It seems that rsync try to do chown
action, but it is failed.
DP-GEN Version
0.11.1.dev51+gbea559b
Platform, Python Version, Remote Platform, etc
Platform: bohrium
Python: 3.8.8
Remote Platform: Sugon
Input Files, Running Commands, Error Log, etc.
dpgen.zip
Need an extra Sugon secret file named as "sugon".
command: dpgen init_bulk init.json machine.json
Steps to Reproduce
- download the secret file of sugon, and name as "sugon"
- modify the fp in machine.json
- submit the job: dpgen init_bulk init.json machine.json
Further Information, Files, and Links
No response
It's not related to the remote machine, but it seems you didn't have the access to chown on the local machine.
Could you try to add --no-perms
flag to rsync
?
Could you try to add
--no-perms
flag torsync
?
I have try to add this flag, but it did not work:
^CTraceback (most recent call last):
File "/root/anaconda3/lib/python3.8/site-packages/dpdispatcher/submission.py", line 273, in try_download_result
self.download_jobs()
File "/root/anaconda3/lib/python3.8/site-packages/dpdispatcher/submission.py", line 501, in download_jobs
self.machine.context.download(self)
File "/root/anaconda3/lib/python3.8/site-packages/dpdispatcher/ssh_context.py", line 675, in download
self._get_files(
File "/root/anaconda3/lib/python3.8/site-packages/dpdispatcher/ssh_context.py", line 905, in _get_files
self.ssh_session.get(from_f, to_f)
File "/root/anaconda3/lib/python3.8/site-packages/dpdispatcher/ssh_context.py", line 376, in get
return rsync(
File "/root/anaconda3/lib/python3.8/site-packages/dpdispatcher/utils.py", line 137, in rsync
raise RuntimeError(f"Failed to run {cmd}: {err}")
RuntimeError: Failed to run ['rsync', '-az', '--no-perms', '-e', 'ssh -o ConnectTimeout=10 -o BatchMode=yes -o StrictHostKeyChecking=no -p 65023 -q -i sugon', '-q', '[email protected]:/public/home/abacus/tmp/013b6a211b33560666b55f011a60f9771da63b60/013b6a211b33560666b55f011a60f9771da63b60.tar.gz', '/personal/test/init_and_run2/Al.STRU.02x01x01/00.place_ele/013b6a211b33560666b55f011a60f9771da63b60.tar.gz']: b'rsync: chown "/personal/test/init_and_run2/Al.STRU.02x01x01/00.place_ele/.013b6a211b33560666b55f011a60f9771da63b60.tar.gz.JIoelN" failed: Operation not permitted (1)\nrsync error: some files/attrs were not transferred (see previous errors) (code 23) at main.c(1677) [generator=3.1.3]\n'
This issue may relate to directory right of Bohrium "/personal". When I run this test on others path, it will work.
Try no-o
. I guess no-g
may also be required.
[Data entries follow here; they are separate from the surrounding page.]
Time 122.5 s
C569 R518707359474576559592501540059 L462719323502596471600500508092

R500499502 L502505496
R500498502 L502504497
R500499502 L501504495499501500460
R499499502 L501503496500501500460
Below is the explanation.
-r, --recursive recurse into directories
-l, --links copy symlinks as symlinks
-p, --perms preserve permissions
-t, --times preserve modification times
-o, --owner preserve owner (super-user only)
-g, --group preserve group
-D same as --devices --specials
--devices preserve device files (super-user only)
--specials preserve special files
-a
is equivalent to -rltpgoD
I transfer the issue to dpdispatcher as it's more related.